Projections, Profits, and the Purple Cow
 
Mass marketing demands mass products. And mass products beg for mass marketing.
This equation leads to a dangerous catch-22, one with two parts.
 
Part One: Boring Products.
Companies that are built around mass marketing develop their products accordingly. These companies round the edges, smooth out the differentiating features, and try to make products that are bland enough to work for the masses. These companies make spicy food less spicy, and they make insanely great service a little less great (and a little cheaper). They push everything—from the price to the performance—to the center of the market. They listen to the merchandisers at Kmart and Wal-Mart or the purchasing agents at Johnson & Johnson and make products that will appeal to everybody.

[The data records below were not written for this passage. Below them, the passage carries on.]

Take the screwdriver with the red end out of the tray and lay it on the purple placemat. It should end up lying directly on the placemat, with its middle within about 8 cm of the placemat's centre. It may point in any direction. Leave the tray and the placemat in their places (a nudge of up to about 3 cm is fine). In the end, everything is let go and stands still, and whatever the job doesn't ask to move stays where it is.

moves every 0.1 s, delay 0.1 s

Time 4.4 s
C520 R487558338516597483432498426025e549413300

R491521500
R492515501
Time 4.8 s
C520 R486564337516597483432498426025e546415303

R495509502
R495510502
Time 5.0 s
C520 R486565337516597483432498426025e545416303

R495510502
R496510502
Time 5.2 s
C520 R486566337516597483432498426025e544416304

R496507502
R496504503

After all, if you’re going to launch a huge ad campaign by direct mail or in trade magazines or in daily newspapers or on television, you want your ads to have the maximum possible appeal. What’s the point of advertising to everyone a product that doesn’t appeal to everyone? By following this misguided logic, marketers ensure that their products have the minimum possible chance of success.
Remember, those ads reach two kinds of viewers:
• The highly coveted innovators and adopters who will be bored by this mass-marketed product and decide to ignore it.

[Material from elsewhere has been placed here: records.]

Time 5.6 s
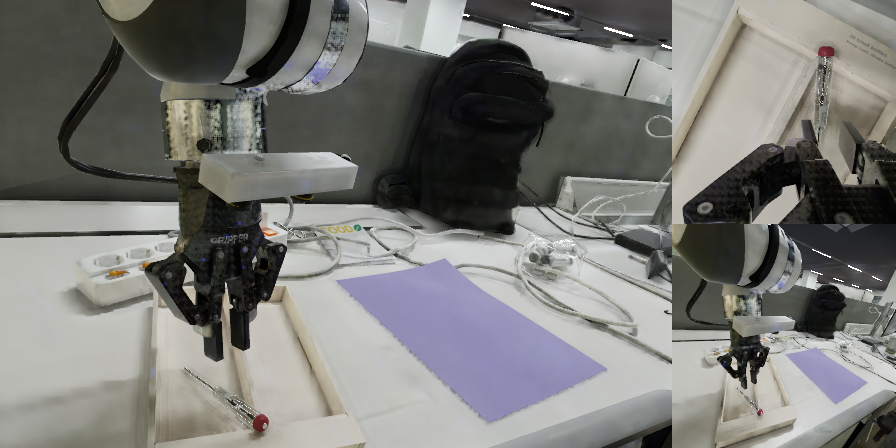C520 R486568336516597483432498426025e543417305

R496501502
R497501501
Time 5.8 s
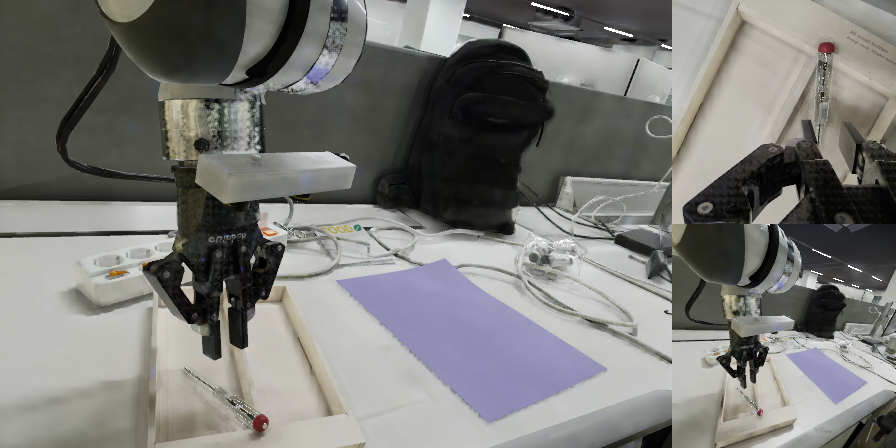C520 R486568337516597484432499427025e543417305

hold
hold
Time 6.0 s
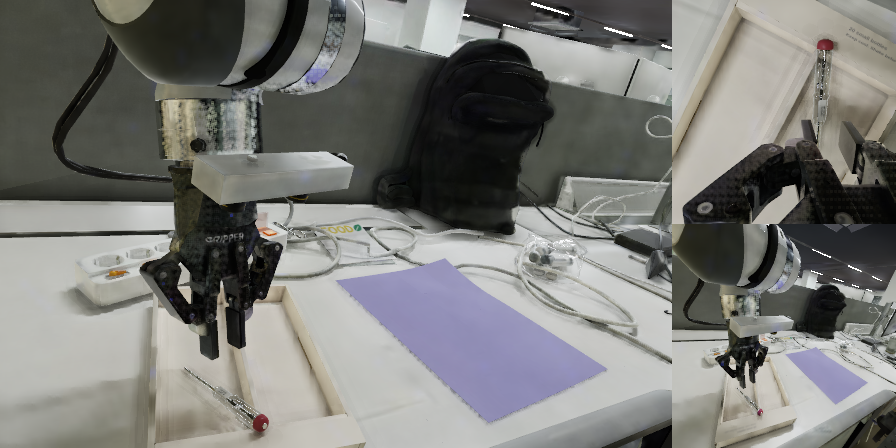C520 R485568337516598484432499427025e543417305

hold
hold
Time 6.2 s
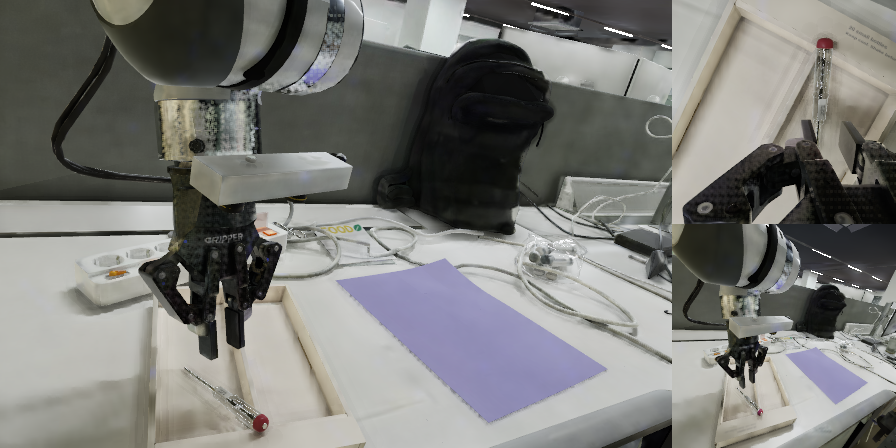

• The early and late majority who are unlikely to listen to an ad for any new product, and are unlikely to buy it if they do.
 
By targeting the center of the market and designing the product accordingly, these marketers waste their marketing dollars. Exhibit A: The dozens of consumer-focused dot-com companies who wasted more than a billion (a billion!) dollars advertising watered-down products to the mass market. Your grocery store is also a very public graveyard for mediocre products designed for the masses.
As we’ve already seen, the only way an idea reaches the bulk of the market is to move from left to right. You can no longer reach everyone at once. And if you don’t grab the attention and enthusiasm of the sneezers, your product withers.
 
Part Two: Scary Budgets.
In order to launch a product for the masses, you need to spend big. It’s not unusual to spend a million dollars to launch something local, and spend a hundred times that to do an effective national rollout. For most of the three hundred major movies launched by Hollywood every year, the studios spend more than $20 million on marketing for
each movie.
The problem with a scary budget is that you have to make the ads work, and quickly. If you don’t break through the clutter, capture imagination and attention, get retailers excited and stocking your product, and get the factory unloading its inventory, well, it’s over. You’ve wasted your shot; you don’t get a second chance, and the product is considered dead.